Но допрашиваемые не ломались, твердо стояли на своем. Позняка они считали несгибаемым лидером и символом нации, вины своей в нарушении закона не признавали, поскольку соблюдали все достигнутые договоренности, и осуждать собственные действия и саму идею Чернобыльского шляха явно не собирались.
Но и власть не собиралась их отпускать несломленными. Мол, нет покаяния — доведем дело до суда.
И Юрий Ходыко и Вячеслав Сивчик были вынуждены пойти на крайнюю меру. В знак протеста они объявили бессрочную голодовку.

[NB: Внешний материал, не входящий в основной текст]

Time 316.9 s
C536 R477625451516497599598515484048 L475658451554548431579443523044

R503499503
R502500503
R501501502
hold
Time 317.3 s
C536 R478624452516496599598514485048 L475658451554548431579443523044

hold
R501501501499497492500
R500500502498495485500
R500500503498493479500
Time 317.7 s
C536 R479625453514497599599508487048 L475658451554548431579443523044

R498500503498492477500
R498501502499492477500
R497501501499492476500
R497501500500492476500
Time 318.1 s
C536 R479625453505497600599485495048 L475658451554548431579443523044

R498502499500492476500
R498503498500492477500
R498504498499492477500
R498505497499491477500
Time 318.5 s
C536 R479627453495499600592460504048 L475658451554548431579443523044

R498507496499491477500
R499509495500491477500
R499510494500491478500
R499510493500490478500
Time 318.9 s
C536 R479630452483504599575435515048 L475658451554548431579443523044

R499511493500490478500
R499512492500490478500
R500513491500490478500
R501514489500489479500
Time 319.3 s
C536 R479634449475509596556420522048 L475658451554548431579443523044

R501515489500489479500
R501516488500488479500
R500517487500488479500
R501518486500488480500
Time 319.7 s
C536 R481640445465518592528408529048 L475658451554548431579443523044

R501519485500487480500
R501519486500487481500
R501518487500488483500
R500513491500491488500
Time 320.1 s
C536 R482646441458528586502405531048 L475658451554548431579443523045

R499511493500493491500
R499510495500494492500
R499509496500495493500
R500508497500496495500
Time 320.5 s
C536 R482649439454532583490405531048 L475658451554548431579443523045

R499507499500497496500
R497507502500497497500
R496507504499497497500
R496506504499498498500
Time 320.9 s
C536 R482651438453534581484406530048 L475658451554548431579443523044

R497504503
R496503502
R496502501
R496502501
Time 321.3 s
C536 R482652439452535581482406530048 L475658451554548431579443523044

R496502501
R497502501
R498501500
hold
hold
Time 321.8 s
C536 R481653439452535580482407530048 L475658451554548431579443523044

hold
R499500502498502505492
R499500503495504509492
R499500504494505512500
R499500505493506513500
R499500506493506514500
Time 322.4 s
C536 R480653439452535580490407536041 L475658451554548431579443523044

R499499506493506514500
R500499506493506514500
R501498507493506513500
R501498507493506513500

Увы, но это была голодовка двух одиночек. Партия не поддержала их никакими практическими действиями. Никто не разбивал палатки на площадях, не объявлял голодовки в знак солидарности. Все ограничивались словами сочувствия, воззваниями, письмами, протестами — не более. Позняк из-за границы вообще заявил, что место политика — не в тюрьме, а на свободе.
Это позволило Лукашенко выжидательно молчать. Внешне никак не реагируя на происходящее — ни на обращения партий, правозащитных организаций, творческой интеллигенции, ни даже на открытое письмо матери Сивчика, — он, вероятно, надеялся, что в конце концов двое голодающих будут вынуждены покаяться.
Но и Ходыко с Сивчиком не собирались сдаваться. Они были решительно настроены отстаивать свою правоту даже ценой собственной жизни.
Трагический исход предотвратил президент России Борис Ельцин. Человек, пришедший к вершинам власти из демократического лагеря, Ельцин был вынужден считаться с мнением демократических избирателей. И когда лидер российской партии «Яблоко» Григорий Явлинский, один из соперников Ельцина на выборах 1996 года, обратился к нему с просьбой вмешаться, Ельцин позвонил Лукашенко и присоединил свой голос к тем, кто ходатайствовал за двух голодавших в Минске арестантов.
Отказать Ельцину Лукашенко не мог. Вероятно, он уже представлял, как скоро понадобится ему самому лояльность «царя Бориса». Ходыко и Сивчика освободили.
«С парламентом я разберусь…»
А президент Беларуси начал готовиться ко второму раунду схватки за полную и безоговорочную власть над страной. Его пугала возможность импичмента. И поскольку гарантию избежать его давало только радикальное изменение Конституции, Лукашенко решил готовить референдум для такого изменения.
Летом 1996 года он начинает агитационную кампанию за его проведение.
Вспоминает Ольга Абрамова, тогда — оппозиционно настроенный депутат Верховного Совета:
«Уже в июне был готов план по референдуму. Я узнала об этом случайно. Один из депутатов, который мне симпатизировал и принадлежал к правящей группе, решил со мной попрощаться перед летним отпуском. Это было трогательное прощание, выражение сожаления, что мы расстаемся. Вид был такой, как если бы мы расставались навсегда. Я была удивлена и спросила:
— А что, вы куда-то уезжаете?
Он сказал:
— Нет. Это вы "уезжаете", а я остаюсь, — имея в виду, что вскоре у нас уже не будет возможности встречаться в Верховном Совете. — Будет референдум.